To implement augmented reality in smartphone environments, iOS uses ARKit, and Android uses ARCore. ARKit and ARCore are AR libraries designed to make VIO (Visual Inertial Odometry) technology easily accessible to app developers. VIO is a technology that tracks the device's position (coordinates) and orientation (rotation angles) by combining camera (vision) information with inertial sensor data (accelerometer, gyroscope, etc.). This allows stable tracking of the device's movement in 3D space within an AR environment. Game engines like Unity and Unreal provide integrated libraries such as ARFoundation or Unreal XR System to make it easier to use platform-provided AR libraries like ARKit or ARCore.

Supported Devices

ARKit and ARCore are only available on specific devices. The requirements are as follows:

  • iOS devices supporting ARKit:

    • Devices with A9 or later processors
    • iOS 11.0 or later
  • Android devices supporting ARCore:

Camera Position

The camera's position is expressed as 6DOF and can be categorized into local pose and global pose.

6DOF (6 Degrees of Freedom)

6DOF is a set of values used to represent the position of an object in 3D space. It consists of six independent values, also referred to as six degrees of freedom. The components of 6DOF are x-axis translation, y-axis translation, z-axis translation, x-axis rotation, y-axis rotation, and z-axis rotation.

Local Pose

Local pose refers to the position based on the camera's movement.
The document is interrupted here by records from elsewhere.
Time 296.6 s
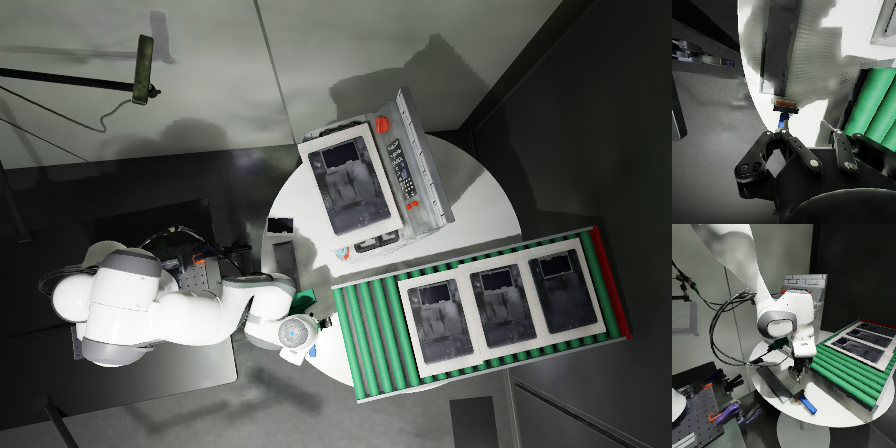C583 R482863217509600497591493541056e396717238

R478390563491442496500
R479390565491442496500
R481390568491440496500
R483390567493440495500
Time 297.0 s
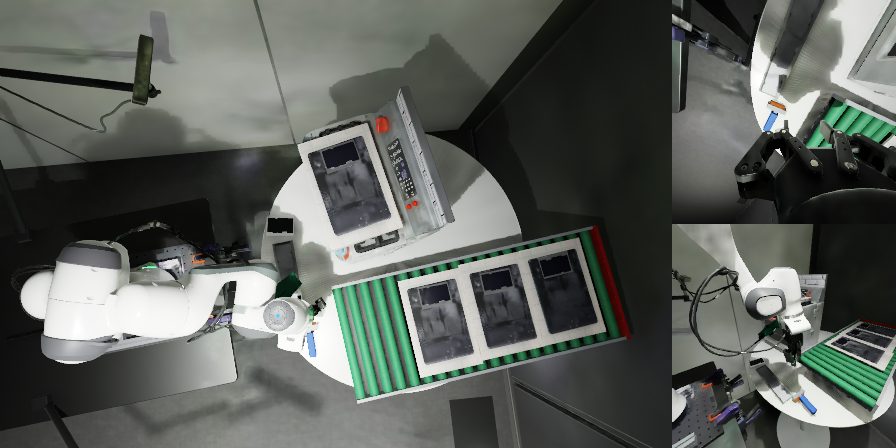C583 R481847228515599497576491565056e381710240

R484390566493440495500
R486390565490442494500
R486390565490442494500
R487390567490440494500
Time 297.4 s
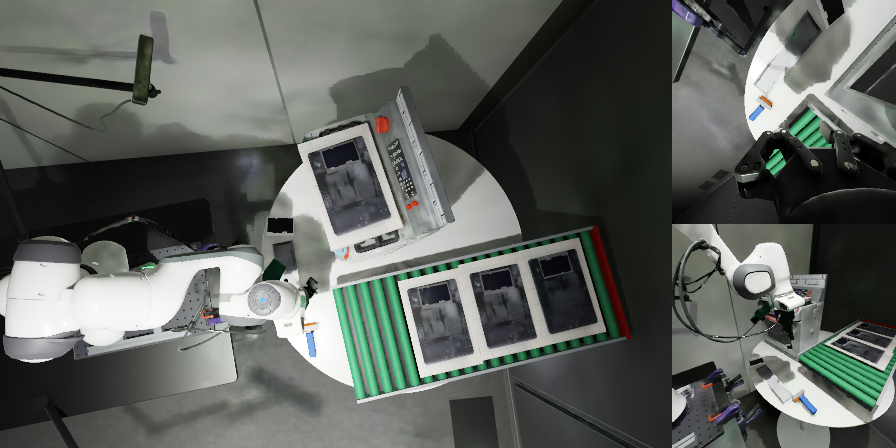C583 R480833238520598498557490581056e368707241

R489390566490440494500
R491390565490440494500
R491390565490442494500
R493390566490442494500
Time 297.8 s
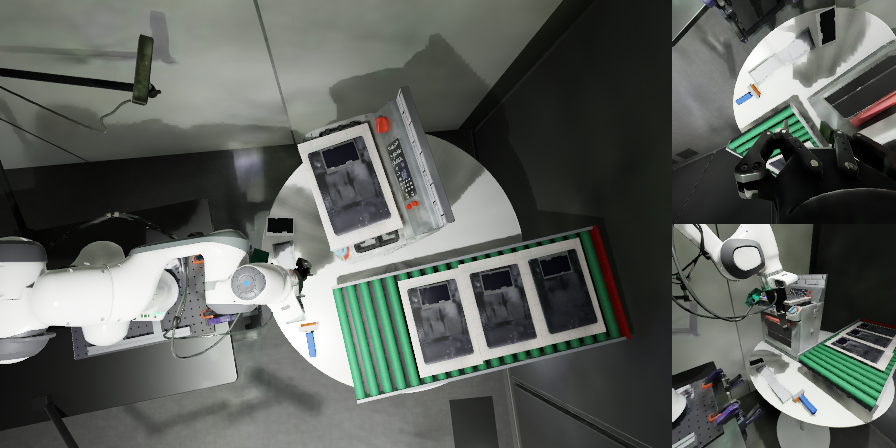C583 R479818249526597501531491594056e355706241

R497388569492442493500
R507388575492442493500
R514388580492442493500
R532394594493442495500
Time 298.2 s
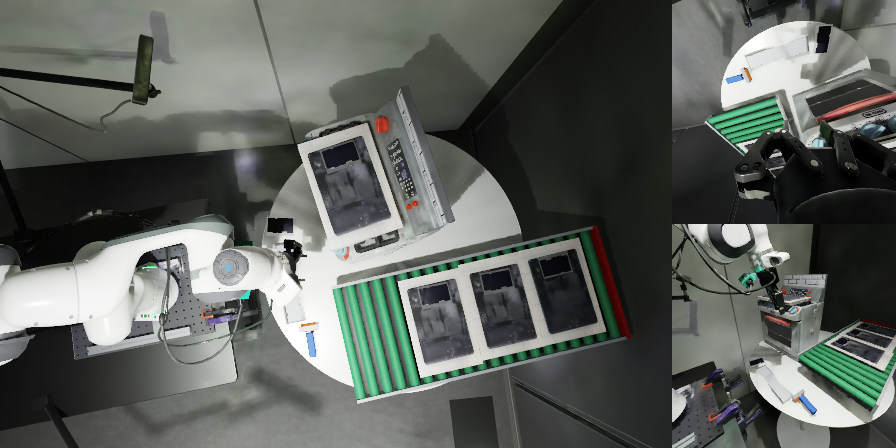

It calculates the position by always setting the starting point of measurement as the origin. There are various methods to calculate local pose, but in smartphone environments, VIO is commonly used to calculate the camera's 6DOF. While local pose calculation technologies have the advantage of fast computation, they cannot calculate 6DOF in a global space.

Global Pose

Global pose refers to the camera's 6DOF in a spatial context. Latitude and longitude obtained via GPS can be considered a type of global pose. Using ARC eye, specific spaces can be scanned into 3D digital spaces, and specific positions within these spaces can also be considered global poses. To calculate global poses in 3D spaces created by ARC eye, ARC eye's Visual Localization (VL) technology is used. Compared to local pose, global pose contains more information, but the technologies for calculating global pose have the disadvantage of being difficult to perform in real-time.

Visual Localization

6DOF Calculation Speed for AR Implementation

To implement AR effects, 6DOF must be calculated at a very high speed. While this varies from person to person, typically, calculating the position more than 30 times per second is required for AR effects to feel natural. Technologies for calculating local pose can easily perform calculations more than 30 times per second, but technologies for calculating global pose cannot perform such real-time computations. For example, VL services use networks, and considering network load, calculations can only be performed about 5 times per second. This speed is insufficient for applying AR technology.

By using VLSDK, you can seamlessly integrate local pose and global pose with minimal code to develop natural spatial AR applications.